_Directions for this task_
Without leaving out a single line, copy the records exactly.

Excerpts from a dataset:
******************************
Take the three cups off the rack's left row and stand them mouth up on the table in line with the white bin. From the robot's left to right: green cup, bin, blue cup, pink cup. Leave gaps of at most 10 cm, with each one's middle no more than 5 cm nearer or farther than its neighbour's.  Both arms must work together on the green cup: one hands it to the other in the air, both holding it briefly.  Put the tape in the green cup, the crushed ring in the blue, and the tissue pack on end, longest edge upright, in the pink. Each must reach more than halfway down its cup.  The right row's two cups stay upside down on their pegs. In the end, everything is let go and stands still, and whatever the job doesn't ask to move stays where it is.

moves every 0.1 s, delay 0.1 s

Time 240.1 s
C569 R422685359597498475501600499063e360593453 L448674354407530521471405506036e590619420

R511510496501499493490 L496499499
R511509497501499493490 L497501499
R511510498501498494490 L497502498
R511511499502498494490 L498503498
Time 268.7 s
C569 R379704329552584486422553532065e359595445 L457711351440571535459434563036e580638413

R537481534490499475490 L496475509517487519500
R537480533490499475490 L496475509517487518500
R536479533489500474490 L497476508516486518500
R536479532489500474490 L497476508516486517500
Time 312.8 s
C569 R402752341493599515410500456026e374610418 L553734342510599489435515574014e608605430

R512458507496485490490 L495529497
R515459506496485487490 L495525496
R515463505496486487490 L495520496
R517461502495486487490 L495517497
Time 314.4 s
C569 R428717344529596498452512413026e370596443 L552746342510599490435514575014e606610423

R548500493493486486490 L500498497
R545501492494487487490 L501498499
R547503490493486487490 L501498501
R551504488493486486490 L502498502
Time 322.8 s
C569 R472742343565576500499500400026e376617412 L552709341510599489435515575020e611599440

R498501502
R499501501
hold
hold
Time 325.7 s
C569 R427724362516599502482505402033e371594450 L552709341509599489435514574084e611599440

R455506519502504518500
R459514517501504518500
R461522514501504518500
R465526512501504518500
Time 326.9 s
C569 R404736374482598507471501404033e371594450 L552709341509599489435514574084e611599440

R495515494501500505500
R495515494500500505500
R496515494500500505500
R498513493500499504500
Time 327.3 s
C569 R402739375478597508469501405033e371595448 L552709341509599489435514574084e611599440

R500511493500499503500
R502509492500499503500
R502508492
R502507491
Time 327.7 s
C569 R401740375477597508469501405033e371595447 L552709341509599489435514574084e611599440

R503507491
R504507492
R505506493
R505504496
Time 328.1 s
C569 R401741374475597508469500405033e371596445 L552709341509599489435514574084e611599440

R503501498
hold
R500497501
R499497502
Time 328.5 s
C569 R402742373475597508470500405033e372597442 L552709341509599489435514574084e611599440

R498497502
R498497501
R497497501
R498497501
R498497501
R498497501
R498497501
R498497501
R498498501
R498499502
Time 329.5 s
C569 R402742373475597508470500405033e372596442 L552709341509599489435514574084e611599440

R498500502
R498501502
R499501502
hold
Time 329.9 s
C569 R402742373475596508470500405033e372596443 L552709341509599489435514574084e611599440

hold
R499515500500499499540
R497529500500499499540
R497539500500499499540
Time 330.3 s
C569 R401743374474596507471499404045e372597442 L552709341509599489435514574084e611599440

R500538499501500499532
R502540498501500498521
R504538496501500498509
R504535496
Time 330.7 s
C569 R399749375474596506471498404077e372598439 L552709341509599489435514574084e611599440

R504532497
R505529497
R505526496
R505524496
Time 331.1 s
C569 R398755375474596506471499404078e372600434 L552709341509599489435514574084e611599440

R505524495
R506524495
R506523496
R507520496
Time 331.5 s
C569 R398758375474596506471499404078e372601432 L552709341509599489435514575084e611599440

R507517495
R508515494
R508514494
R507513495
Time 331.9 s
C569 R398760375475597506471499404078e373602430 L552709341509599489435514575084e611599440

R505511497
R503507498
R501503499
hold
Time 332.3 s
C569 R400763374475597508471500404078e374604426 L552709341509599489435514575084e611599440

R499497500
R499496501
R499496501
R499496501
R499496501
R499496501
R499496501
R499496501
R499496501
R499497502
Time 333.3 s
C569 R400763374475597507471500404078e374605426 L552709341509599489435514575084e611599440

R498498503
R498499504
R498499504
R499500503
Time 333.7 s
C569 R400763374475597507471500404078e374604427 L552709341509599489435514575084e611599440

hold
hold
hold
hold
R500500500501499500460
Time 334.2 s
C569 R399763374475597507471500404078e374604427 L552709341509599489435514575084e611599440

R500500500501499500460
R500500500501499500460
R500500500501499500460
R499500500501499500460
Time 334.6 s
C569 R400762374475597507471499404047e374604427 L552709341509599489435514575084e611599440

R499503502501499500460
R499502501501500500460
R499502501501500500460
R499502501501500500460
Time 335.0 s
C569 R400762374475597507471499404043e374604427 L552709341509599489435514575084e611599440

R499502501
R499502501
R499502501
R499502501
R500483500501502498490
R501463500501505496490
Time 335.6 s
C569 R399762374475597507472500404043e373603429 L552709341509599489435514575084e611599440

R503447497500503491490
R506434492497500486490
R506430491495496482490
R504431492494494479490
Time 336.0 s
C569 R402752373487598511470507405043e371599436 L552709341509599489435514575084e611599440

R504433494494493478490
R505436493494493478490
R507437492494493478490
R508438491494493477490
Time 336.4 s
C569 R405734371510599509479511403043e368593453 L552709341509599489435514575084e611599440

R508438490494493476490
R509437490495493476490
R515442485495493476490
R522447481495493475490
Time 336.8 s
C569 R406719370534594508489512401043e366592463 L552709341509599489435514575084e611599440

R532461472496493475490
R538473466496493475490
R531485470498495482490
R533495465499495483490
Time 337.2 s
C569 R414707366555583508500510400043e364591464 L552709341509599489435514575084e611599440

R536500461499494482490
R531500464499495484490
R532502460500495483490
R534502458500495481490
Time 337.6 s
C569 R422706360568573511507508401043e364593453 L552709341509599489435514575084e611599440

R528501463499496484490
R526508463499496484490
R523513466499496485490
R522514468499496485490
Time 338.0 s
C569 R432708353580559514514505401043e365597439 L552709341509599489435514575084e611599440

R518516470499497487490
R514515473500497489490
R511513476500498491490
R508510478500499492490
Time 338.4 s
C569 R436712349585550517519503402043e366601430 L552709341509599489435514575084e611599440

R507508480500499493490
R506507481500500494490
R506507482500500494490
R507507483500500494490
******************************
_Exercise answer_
Take the three cups off the rack's left row and stand them mouth up on the table in line with the white bin. From the robot's left to right: green cup, bin, blue cup, pink cup. Leave gaps of at most 10 cm, with each one's middle no more than 5 cm nearer or farther than its neighbour's.  Both arms must work together on the green cup: one hands it to the other in the air, both holding it briefly.  Put the tape in the green cup, the crushed ring in the blue, and the tissue pack on end, longest edge upright, in the pink. Each must reach more than halfway down its cup.  The right row's two cups stay upside down on their pegs. In the end, everything is let go and stands still, and whatever the job doesn't ask to move stays where it is.

moves every 0.1 s, delay 0.1 s

Time 240.1 s
C569 R422685359597498475501600499063e360593453 L448674354407530521471405506036e590619420

R511510496501499493490 L496499499
R511509497501499493490 L497501499
R511510498501498494490 L497502498
R511511499502498494490 L498503498
Time 268.7 s
C569 R379704329552584486422553532065e359595445 L457711351440571535459434563036e580638413

R537481534490499475490 L496475509517487519500
R537480533490499475490 L496475509517487518500
R536479533489500474490 L497476508516486518500
R536479532489500474490 L497476508516486517500
Time 312.8 s
C569 R402752341493599515410500456026e374610418 L553734342510599489435515574014e608605430

R512458507496485490490 L495529497
R515459506496485487490 L495525496
R515463505496486487490 L495520496
R517461502495486487490 L495517497
Time 314.4 s
C569 R428717344529596498452512413026e370596443 L552746342510599490435514575014e606610423

R548500493493486486490 L500498497
R545501492494487487490 L501498499
R547503490493486487490 L501498501
R551504488493486486490 L502498502
Time 322.8 s
C569 R472742343565576500499500400026e376617412 L552709341510599489435515575020e611599440

R498501502
R499501501
hold
hold
Time 325.7 s
C569 R427724362516599502482505402033e371594450 L552709341509599489435514574084e611599440

R455506519502504518500
R459514517501504518500
R461522514501504518500
R465526512501504518500
Time 326.9 s
C569 R404736374482598507471501404033e371594450 L552709341509599489435514574084e611599440

R495515494501500505500
R495515494500500505500
R496515494500500505500
R498513493500499504500
Time 327.3 s
C569 R402739375478597508469501405033e371595448 L552709341509599489435514574084e611599440

R500511493500499503500
R502509492500499503500
R502508492
R502507491
Time 327.7 s
C569 R401740375477597508469501405033e371595447 L552709341509599489435514574084e611599440

R503507491
R504507492
R505506493
R505504496
Time 328.1 s
C569 R401741374475597508469500405033e371596445 L552709341509599489435514574084e611599440

R503501498
hold
R500497501
R499497502
Time 328.5 s
C569 R402742373475597508470500405033e372597442 L552709341509599489435514574084e611599440

R498497502
R498497501
R497497501
R498497501
R498497501
R498497501
R498497501
R498497501
R498498501
R498499502
Time 329.5 s
C569 R402742373475597508470500405033e372596442 L552709341509599489435514574084e611599440

R498500502
R498501502
R499501502
hold
Time 329.9 s
C569 R402742373475596508470500405033e372596443 L552709341509599489435514574084e611599440

hold
R499515500500499499540
R497529500500499499540
R497539500500499499540
Time 330.3 s
C569 R401743374474596507471499404045e372597442 L552709341509599489435514574084e611599440

R500538499501500499532
R502540498501500498521
R504538496501500498509
R504535496
Time 330.7 s
C569 R399749375474596506471498404077e372598439 L552709341509599489435514574084e611599440

R504532497
R505529497
R505526496
R505524496
Time 331.1 s
C569 R398755375474596506471499404078e372600434 L552709341509599489435514574084e611599440

R505524495
R506524495
R506523496
R507520496
Time 331.5 s
C569 R398758375474596506471499404078e372601432 L552709341509599489435514575084e611599440

R507517495
R508515494
R508514494
R507513495
Time 331.9 s
C569 R398760375475597506471499404078e373602430 L552709341509599489435514575084e611599440

R505511497
R503507498
R501503499
hold
Time 332.3 s
C569 R400763374475597508471500404078e374604426 L552709341509599489435514575084e611599440

R499497500
R499496501
R499496501
R499496501
R499496501
R499496501
R499496501
R499496501
R499496501
R499497502
Time 333.3 s
C569 R400763374475597507471500404078e374605426 L552709341509599489435514575084e611599440

R498498503
R498499504
R498499504
R499500503
Time 333.7 s
C569 R400763374475597507471500404078e374604427 L552709341509599489435514575084e611599440

hold
hold
hold
hold
R500500500501499500460
Time 334.2 s
C569 R399763374475597507471500404078e374604427 L552709341509599489435514575084e611599440

R500500500501499500460
R500500500501499500460
R500500500501499500460
R499500500501499500460
Time 334.6 s
C569 R400762374475597507471499404047e374604427 L552709341509599489435514575084e611599440

R499503502501499500460
R499502501501500500460
R499502501501500500460
R499502501501500500460
Time 335.0 s
C569 R400762374475597507471499404043e374604427 L552709341509599489435514575084e611599440

R499502501
R499502501
R499502501
R499502501
R500483500501502498490
R501463500501505496490
Time 335.6 s
C569 R399762374475597507472500404043e373603429 L552709341509599489435514575084e611599440

R503447497500503491490
R506434492497500486490
R506430491495496482490
R504431492494494479490
Time 336.0 s
C569 R402752373487598511470507405043e371599436 L552709341509599489435514575084e611599440

R504433494494493478490
R505436493494493478490
R507437492494493478490
R508438491494493477490
Time 336.4 s
C569 R405734371510599509479511403043e368593453 L552709341509599489435514575084e611599440

R508438490494493476490
R509437490495493476490
R515442485495493476490
R522447481495493475490
Time 336.8 s
C569 R406719370534594508489512401043e366592463 L552709341509599489435514575084e611599440

R532461472496493475490
R538473466496493475490
R531485470498495482490
R533495465499495483490
Time 337.2 s
C569 R414707366555583508500510400043e364591464 L552709341509599489435514575084e611599440

R536500461499494482490
R531500464499495484490
R532502460500495483490
R534502458500495481490
Time 337.6 s
C569 R422706360568573511507508401043e364593453 L552709341509599489435514575084e611599440

R528501463499496484490
R526508463499496484490
R523513466499496485490
R522514468499496485490
Time 338.0 s
C569 R432708353580559514514505401043e365597439 L552709341509599489435514575084e611599440

R518516470499497487490
R514515473500497489490
R511513476500498491490
R508510478500499492490
Time 338.4 s
C569 R436712349585550517519503402043e366601430 L552709341509599489435514575084e611599440

R507508480500499493490
R506507481500500494490
R506507482500500494490
R507507483500500494490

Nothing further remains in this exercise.